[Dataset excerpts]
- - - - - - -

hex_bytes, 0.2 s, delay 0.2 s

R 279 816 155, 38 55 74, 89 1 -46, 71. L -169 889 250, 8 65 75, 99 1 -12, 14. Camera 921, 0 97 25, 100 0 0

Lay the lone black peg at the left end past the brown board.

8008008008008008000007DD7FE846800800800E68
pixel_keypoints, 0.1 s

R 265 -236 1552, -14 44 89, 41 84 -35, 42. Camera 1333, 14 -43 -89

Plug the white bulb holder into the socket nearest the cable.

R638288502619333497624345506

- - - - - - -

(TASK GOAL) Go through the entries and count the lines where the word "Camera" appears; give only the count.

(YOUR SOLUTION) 2